Last Updated on December 5, 2015 by Dave Farquhar
Five and a half hours ago, I turned in my test and departed the CISSP test site. It took me four hours to answer the nastiest 250 test questions I’ve ever seen in my life.
I felt better about it than the other guys milling around the lobby, but….
As I took the test, I marked the questions I wasn’t confident about. In the end, I had about 20 marked. As I transferred the answers from the booklet to whatever they call those forms where you fill in the circles with a #2 pencil, I found another five or so whose answers I reconsidered. Yes, I know your first instinct is usually the best way to go, but not on those five. At least not on all of them.
One of the guys who finished before me said he was unsure about half the questions. Ouch.
So by that measure, I should be OK. But I can’t help but think I missed something. Well, I know I missed something–just how much?
I probably know a dozen CISSPs, and none of them thought they passed the test the first time. So having doubts is normal.
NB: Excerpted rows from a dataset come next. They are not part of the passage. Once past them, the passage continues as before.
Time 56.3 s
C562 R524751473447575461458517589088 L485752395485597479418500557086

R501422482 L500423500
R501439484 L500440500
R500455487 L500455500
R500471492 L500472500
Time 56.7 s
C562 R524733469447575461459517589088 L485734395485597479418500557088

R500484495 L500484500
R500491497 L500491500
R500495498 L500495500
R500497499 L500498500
I hope I passed, of course. I don’t ever want to take that test again. One guy I know took the test with someone who’s done it multiple times. He finished in about two hours, and said he just takes the test every three years instead of keeping up with continuing education.
I think that’s nuts.
I’m going to take a break from studying for a few days, then start up again, just in case. I have until April 30 to get the certification. Actually, studying is a misnomer. Drilling is more like it. You see, if it were an open-book test, I’d still miss questions. There’s material on the test that isn’t in any book. What I did was answer a couple hundred questions a day, research my wrong answers, do my best to figure out why they were wrong, and hope to get fewer wrong the next day. It mostly worked. I only saw two questions that were similar to anything I’d seen before, but reading the question carefully and peeling away the fluff typically revealed a basic question. Or two basic questions. The test never directly asked me what layer of the OSI model UDP is in, but it asked it in a roundabout way. It asked me about something obscure that uses UDP, and asked me what layer of the OSI model that was in. I knew UDP lives in the network layer; had I recognized that other thing as UDP-dependent, I would have nailed that question.
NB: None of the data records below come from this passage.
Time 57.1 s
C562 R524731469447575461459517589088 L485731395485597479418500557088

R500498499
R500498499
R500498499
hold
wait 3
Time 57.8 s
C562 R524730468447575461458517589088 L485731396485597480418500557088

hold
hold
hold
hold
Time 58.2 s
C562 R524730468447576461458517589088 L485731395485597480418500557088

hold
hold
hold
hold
David Farquhar is a computer security professional, entrepreneur, and author. He started his career as a part-time computer technician in 1994, worked his way up to system administrator by 1997, and has specialized in vulnerability management since 2013. He invests in real estate on the side and his hobbies include O gauge trains, baseball cards, and retro computers and video games. A University of Missouri graduate, he holds CISSP and Security+ certifications. He lives in St. Louis with his family.
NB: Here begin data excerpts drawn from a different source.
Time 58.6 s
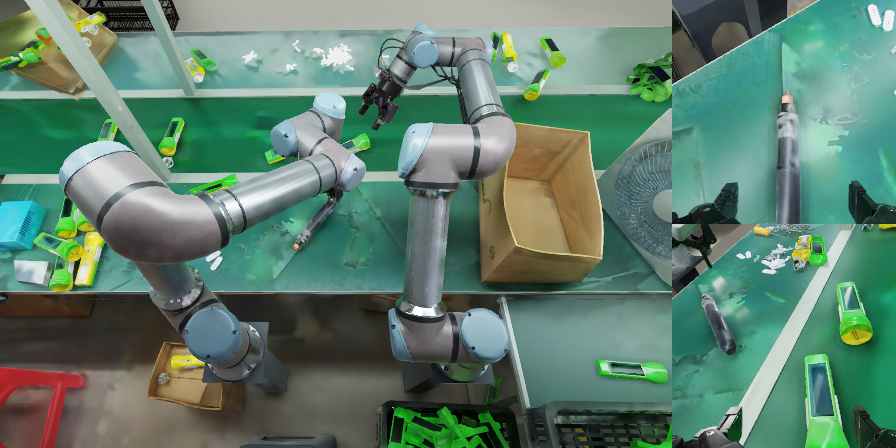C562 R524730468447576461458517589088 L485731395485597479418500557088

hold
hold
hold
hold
Congratulations on ‘so far, so good’! Here’s hoping you’re done with it and can deal with CE in the future.
Dave,
Surviving the test without having your skull implode is half the battle. Waiting for the results is almost as bad as taking the test!
-Bobby
Good luck with the exam Dave. Waiting for the results and getting paper work passed is almost as bad as the exam.
BTW – UDP is layer 4 – transport hope you didn’t get too many of those
Just one, I think. I was glad I didn’t get too many. I’ve spent more than half my career sitting next to the network guy, but I was only THE network guy for two years, and that was in 1997 on a Token Ring network with no firewalls so that hardly counts. The only time I’ve ever had to know or use the OSI layers was to take CISSP, and maybe Security+.
“As I transferred the answers from the booklet to whatever they call those forms where you fill in the circles with a #2 pencil”
Scantron sheet (if you haven’t researched it or remembered it already)
Sounds like a gnarly test, I doubt I would have passed it.